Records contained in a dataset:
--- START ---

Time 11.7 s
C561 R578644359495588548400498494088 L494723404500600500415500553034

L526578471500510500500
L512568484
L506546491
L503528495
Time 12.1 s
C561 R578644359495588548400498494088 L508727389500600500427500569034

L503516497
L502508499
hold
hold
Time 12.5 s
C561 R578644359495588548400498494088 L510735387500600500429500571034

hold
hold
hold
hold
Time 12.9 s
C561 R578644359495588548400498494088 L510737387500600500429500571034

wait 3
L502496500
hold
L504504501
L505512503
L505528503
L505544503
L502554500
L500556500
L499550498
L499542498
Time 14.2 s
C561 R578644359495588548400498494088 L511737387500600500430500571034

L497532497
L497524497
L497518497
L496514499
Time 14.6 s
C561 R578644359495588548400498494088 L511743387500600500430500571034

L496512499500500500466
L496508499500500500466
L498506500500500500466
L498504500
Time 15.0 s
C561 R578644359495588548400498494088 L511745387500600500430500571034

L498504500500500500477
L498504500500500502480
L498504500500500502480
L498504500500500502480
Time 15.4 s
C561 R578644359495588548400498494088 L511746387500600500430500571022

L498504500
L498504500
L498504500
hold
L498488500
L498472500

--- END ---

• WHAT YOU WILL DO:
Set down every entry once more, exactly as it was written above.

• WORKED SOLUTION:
Time 11.7 s
C561 R578644359495588548400498494088 L494723404500600500415500553034

L526578471500510500500
L512568484
L506546491
L503528495
Time 12.1 s
C561 R578644359495588548400498494088 L508727389500600500427500569034

L503516497
L502508499
hold
hold
Time 12.5 s
C561 R578644359495588548400498494088 L510735387500600500429500571034

hold
hold
hold
hold
Time 12.9 s
C561 R578644359495588548400498494088 L510737387500600500429500571034

wait 3
L502496500
hold
L504504501
L505512503
L505528503
L505544503
L502554500
L500556500
L499550498
L499542498
Time 14.2 s
C561 R578644359495588548400498494088 L511737387500600500430500571034

L497532497
L497524497
L497518497
L496514499
Time 14.6 s
C561 R578644359495588548400498494088 L511743387500600500430500571034

L496512499500500500466
L496508499500500500466
L498506500500500500466
L498504500
Time 15.0 s
C561 R578644359495588548400498494088 L511745387500600500430500571034

L498504500500500500477
L498504500500500502480
L498504500500500502480
L498504500500500502480
Time 15.4 s
C561 R578644359495588548400498494088 L511746387500600500430500571022

L498504500
L498504500
L498504500
hold
L498488500
L498472500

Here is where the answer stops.